ExxonMobil and Saudi Arabia’s SABIC said on Thursday that they would proceed with a plan to build a US$10-billion petrochemical project in San Patricio County, Texas.

Back in 2016, ExxonMobil and SABIC said that they were evaluating the potential to build a jointly operated petrochemical complex on the US Gulf Coast, and were assessing sites in either Texas or Louisiana.

In May last year, the companies announced the creation of a joint venture, Gulf Coast Growth Ventures, for the construction of the plant in San Patricio County, Texas, which they had picked for the facility. 

The plant will include a 1.8 million metric ton ethane steam cracker, two polyethylene units, and a monoethylene glycol unit. The companies received this month the final environmental regulatory approval to build the facility. Construction is expected to start in the third quarter this year, with the plant start-up anticipated by 2022, Exxon said in a statement today.

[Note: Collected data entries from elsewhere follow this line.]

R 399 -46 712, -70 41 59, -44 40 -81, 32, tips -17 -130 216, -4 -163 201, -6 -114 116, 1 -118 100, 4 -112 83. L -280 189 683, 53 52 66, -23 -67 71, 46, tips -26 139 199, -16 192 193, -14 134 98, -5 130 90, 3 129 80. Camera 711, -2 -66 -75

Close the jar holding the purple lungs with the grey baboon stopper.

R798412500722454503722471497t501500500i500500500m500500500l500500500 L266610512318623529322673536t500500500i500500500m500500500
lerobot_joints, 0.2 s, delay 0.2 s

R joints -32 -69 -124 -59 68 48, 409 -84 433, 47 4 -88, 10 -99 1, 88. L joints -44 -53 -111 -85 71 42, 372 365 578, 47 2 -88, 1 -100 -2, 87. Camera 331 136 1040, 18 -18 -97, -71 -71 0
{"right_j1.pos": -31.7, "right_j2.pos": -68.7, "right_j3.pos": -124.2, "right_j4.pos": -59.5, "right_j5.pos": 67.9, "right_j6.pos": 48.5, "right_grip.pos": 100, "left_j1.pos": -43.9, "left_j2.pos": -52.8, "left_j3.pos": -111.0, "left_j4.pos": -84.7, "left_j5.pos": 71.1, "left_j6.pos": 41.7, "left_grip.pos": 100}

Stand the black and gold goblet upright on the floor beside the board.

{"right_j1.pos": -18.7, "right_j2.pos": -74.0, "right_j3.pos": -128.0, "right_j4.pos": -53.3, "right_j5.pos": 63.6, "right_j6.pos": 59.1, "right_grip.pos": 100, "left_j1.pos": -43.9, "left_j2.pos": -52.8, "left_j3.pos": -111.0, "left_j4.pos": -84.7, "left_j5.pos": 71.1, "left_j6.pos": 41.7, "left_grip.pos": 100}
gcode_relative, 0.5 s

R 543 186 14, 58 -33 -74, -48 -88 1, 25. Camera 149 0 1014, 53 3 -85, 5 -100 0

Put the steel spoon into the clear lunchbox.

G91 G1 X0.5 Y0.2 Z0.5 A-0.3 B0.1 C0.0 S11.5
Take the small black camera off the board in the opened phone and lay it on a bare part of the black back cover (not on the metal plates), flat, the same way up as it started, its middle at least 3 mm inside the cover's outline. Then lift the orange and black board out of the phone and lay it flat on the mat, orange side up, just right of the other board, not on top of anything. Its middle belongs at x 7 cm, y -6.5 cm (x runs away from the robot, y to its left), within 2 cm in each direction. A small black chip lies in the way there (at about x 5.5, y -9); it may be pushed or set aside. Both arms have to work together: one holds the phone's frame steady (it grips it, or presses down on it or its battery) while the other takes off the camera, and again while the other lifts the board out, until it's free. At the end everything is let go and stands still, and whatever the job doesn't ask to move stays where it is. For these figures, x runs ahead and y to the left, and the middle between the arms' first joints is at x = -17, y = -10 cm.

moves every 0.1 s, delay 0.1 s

According to Exxon, the project will create more than 600 permanent jobs, while an additional 6,000 high-paying jobs will be created during the construction phase. The facility is expected to generate more than US$22 billion in economic output during construction and US$50 billion in economic benefits during the first six years of operation, Exxon said, quoting a preliminary independent study by Impact DataSource.

“Building the world’s largest steam cracker, with state-of-the-art technology, on the doorstep of rapidly growing Permian production gives this project significant scale and feedstock advantages,” Darren W. Woods, chairman and chief executive officer of ExxonMobil, said.

“It is one of several key projects that provide the foundation for significantly increasing the company’s earnings potential,” Woods added.

SABIC Vice Chairman and chief executive Yousef Al-Benyan said, commenting on the decision to proceed with the petrochemical facility:

“With this project, we look forward to further building our business presence in the U.S. and serving the communities and customers in the North and South American markets even more effectively.”